The following video makes me shift back to my roots:
In order to present not only my path until now, and my trials and errors, I’ll will show you what was going on before I completely rewrite this post:
I chose a well known channel on Youtube to learn about Linear Algebra, it is called 3Blue1Brown.
- Site: https://www.3blue1brown.com
- Youtube Channel: https://www.youtube.com/3blue1brown
- Linear Algebra playlist: https://www.youtube.com/playlist?list=PLZHQObOWTQDPD3MizzM2xVFitgF8hE_ab
In this channel, there is a playlist called “Essence of linear algebra”, which there are 16 videos about linear algebra.
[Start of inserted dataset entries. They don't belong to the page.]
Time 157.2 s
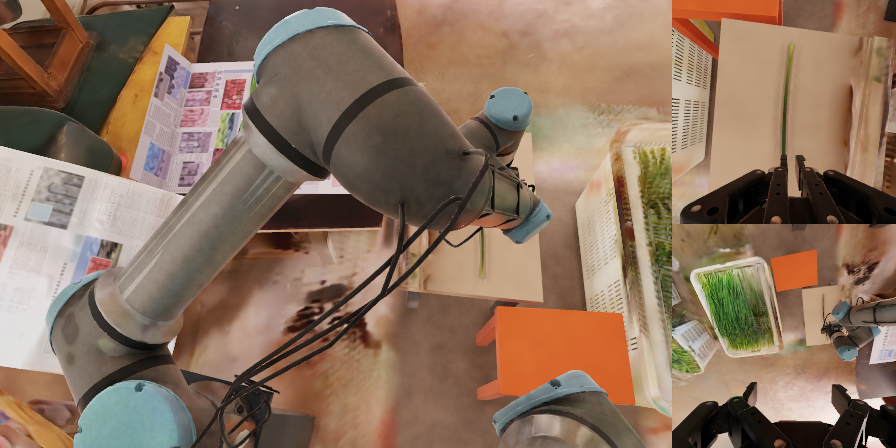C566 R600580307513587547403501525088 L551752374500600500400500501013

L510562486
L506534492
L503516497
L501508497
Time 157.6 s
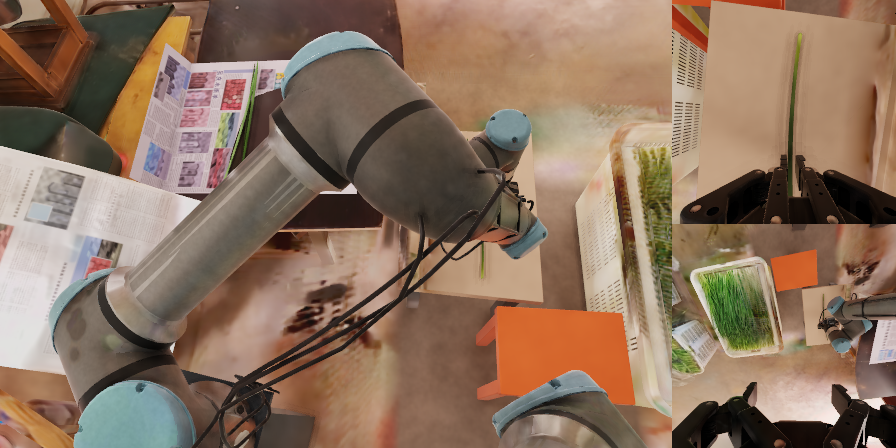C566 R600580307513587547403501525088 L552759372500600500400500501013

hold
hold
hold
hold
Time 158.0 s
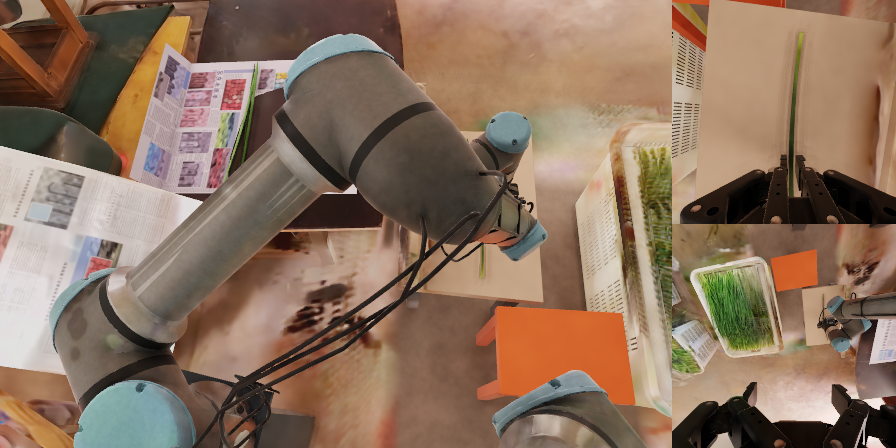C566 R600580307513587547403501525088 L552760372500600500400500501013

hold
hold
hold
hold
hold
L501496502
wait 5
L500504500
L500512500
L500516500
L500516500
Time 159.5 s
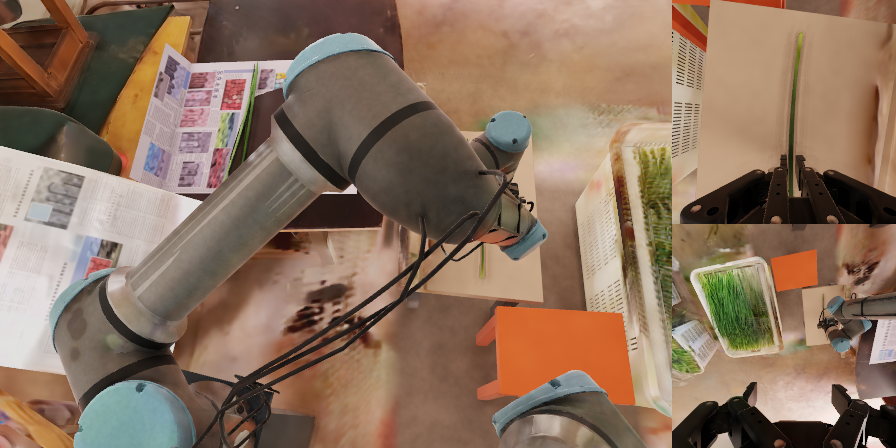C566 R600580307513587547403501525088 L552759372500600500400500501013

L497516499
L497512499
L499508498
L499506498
I started learning Linear Algebra, but it was not a good idea, I had to step back to its foundations.
Vectors and Matrices
Well, I know, it is a mess, but try to imagine the time I lost to finally find out how I would proceed with my planning.
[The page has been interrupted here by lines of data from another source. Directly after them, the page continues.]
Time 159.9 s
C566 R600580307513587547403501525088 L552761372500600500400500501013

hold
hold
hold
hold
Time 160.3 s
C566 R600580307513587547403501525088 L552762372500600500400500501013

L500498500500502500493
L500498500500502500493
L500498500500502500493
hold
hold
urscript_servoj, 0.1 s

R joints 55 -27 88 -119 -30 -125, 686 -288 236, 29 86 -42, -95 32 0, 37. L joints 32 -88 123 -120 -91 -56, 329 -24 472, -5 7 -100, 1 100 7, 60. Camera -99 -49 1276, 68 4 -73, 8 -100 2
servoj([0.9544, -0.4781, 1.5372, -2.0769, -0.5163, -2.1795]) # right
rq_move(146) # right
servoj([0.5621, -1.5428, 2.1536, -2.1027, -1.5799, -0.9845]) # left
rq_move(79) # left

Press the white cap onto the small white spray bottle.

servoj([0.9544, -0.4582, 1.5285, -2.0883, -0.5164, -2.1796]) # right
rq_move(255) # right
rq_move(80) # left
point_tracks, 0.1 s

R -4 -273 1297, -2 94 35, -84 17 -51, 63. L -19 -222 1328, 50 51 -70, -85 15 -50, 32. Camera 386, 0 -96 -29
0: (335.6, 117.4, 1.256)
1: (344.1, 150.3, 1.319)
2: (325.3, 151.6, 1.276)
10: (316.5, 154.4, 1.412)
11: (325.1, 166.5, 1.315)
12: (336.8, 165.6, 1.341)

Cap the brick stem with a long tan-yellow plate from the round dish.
That’s the part where I stopped and rethinked about my learning path.
(This part was not editted or rewritten)
Before we understand how we see, we should understand WHAT we see. The image below shows the electromagnetic spectrum.
What we see is an eletromagnetic wave, and the waves are classified according to their lengths. Human can only see the “visible light”, which ranges from 700nm to 400nm (red to violet). With other types of technologies is possible to “see” other wavelengths, but, for simplicity, we’ll focus on “visible light”.
As every sense of human, they enter (in our eyes, in this case), they are convert to electromagnetic pulses for our brain to interpret.
Trichromacy — according to wikipedia “[…] or trichromatism is the possessing of three independent channels for conveying color information, ‘derived from the three different types of cone cells in the eye”
“Cone cells are photoreceptor cells in the retinas of vertebrate eyes including the human eye. Cones are normally one of three types, each with a different pigment, namely: S-cones, M-cones and L-cones.” — Wikipedia
The L-cones contains a Red pigment, the M, contains the Green and the S the blue. So, in order to proccess an image, our brain receives information from these 3 cone cells, the information is the intensity of Red, Green and Blue. Or RGB.
Now everything is making sense. Our eyes sees red, green and blue, so the cameras, screens, computers… does too.
Answering one my question, images ranges from 0 to 255 because they are binary!
2⁸ = 256, so there are 256 of colors intensity (in Computer Science we count the 0, this is why it ranges from 0 to 255 and not 1 to 256)
Returning… digital images are made up of “pixels”. Each pixel can only contain a single color, and its intensity ranges from… 1 to 256.
The pixel word is made up of “Pics” of Picture, and “El” of element. Or, the smallest element of a image.
Wavelenghts and Numbers
Humans sees lectromagnetic wavelengths and computers, sees numbers.
An image with 25x25 have 625 pixels. The image below is 25x25 pixels.
Mathematically speaking, images are matrices, like geographic coordinates.
If a pixel can only contain a single color, how can we any other color that is not Red, Blue or Green (as the example above)?
Coloured images are processed in 3 layers, Red, Green and Blue, with its intensities and then they are overlayed to represent any color, like the following example:
In digital images, these layers are called “channels”
Another example, this is how a computer sees:
Human eyes sees electromagnetic wavelengths, computer sees columns, rows and channels.
Each image is processed as in terms of mathematical operations using columns, rows and channels, each value, of each intersection between X and Y axis receives a number according to their channel and intensity in each channel.
As job is my top 1 priority, this month I’ll start to focus on two other subjects (Dashboards using Python and Natural Language Processing) that are necessary for my job, so, I do not know how long I’ll stay away from Computer Vision and my blog posts.
The good part of it, is that many things I’ll learn in this “sprint” will be useful for Computer Vision, like NLP.
I also have a lot to share about everything I have been learning on my job, maybe soon I’ll be able to start writing about it.